Stars: Vin Diesel, Dwayne Johnson, Jason Statham, Charlize Theron, Michelle Rodriguez, Chris 'Ludacris' Bridges, Tyrese Gibson, Scott Eastwood, Kurt Russell, Luke Evans, Kristofer Hivju, Nathalie Emmanuel, Elsa Pataky

Director: F Gary Gray

The 'Fast & Furious' franchise edges ever close to James Bond territory in this eighth episode of motorised mayhem. The opening - not quite a 007-style beginning since it does have relevance to the later stages of the film - finds Dom (Diesel) and Letty (Rodriguez) living la vida loca in Havana with the occasional drag race on the side.

Then along comes Cipher (now that's a name straight out of a Bond film), played by Theron reprising her Wicked Queen from Snow White and the Huntsman. She tells Dom she's about to shatter his 'family' by forcing him to work for her in her plans for, well what else, world domination.

'They'll be up against something they can't handle,' she tells him of his crew. 'You.'

Quite why Dom can't find some way of letting his crew know that Cipher is holding his baby son as hostage is a central weakness in the film's scenario, which depends on everyone, including their boss, Nobody (Russell) believing that Dom has 'gone rogue'.

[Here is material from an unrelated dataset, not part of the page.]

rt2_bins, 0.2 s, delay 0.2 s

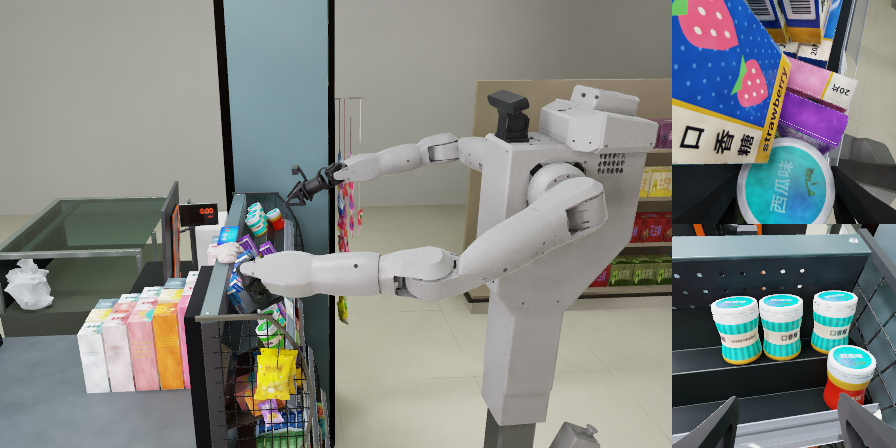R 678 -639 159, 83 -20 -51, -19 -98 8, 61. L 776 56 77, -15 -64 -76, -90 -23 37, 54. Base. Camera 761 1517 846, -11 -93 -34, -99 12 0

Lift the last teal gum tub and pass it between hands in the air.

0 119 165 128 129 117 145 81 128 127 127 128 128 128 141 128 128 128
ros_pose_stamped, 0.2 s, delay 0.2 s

But no matter, there's action galore here, the film's centrepiece seeing Cipher meddling with the controls of every car in New York in order to nick nuclear launch codes from the Russian foreign minister (what is he doing with them in his car?). Cars move on their own, career crazily along the freeway, and even drop from multi-storey shoproom windows.

And there's a dynamite icebound climax in 'a Russian base taken over by terrorists' that takes the film completely over into Bond's domain.

Former foe Statham is on the side of the good guys in this one, but other Brits fare less well, including a less-than-adequate Emmanuel (late of Hollyoaks) as the team's computer scientist. And there's just time for a career-worst performance from Helen Mirren whose grating cockney is the worst such portrayal since Marlene Dietrich's turn decades ago in Witness for the Prosecution. Even given all its flaws, fans will love it.

David Quinlan

USA/Canada 2017. UK Distributor: Universal . Colour by efilm.
135 minutes. Widescreen. UK certificate: 12A.

Guidance ratings (out of 3): Sex/nudity 0, Violence/Horror 1, Drugs 0, Swearing 1.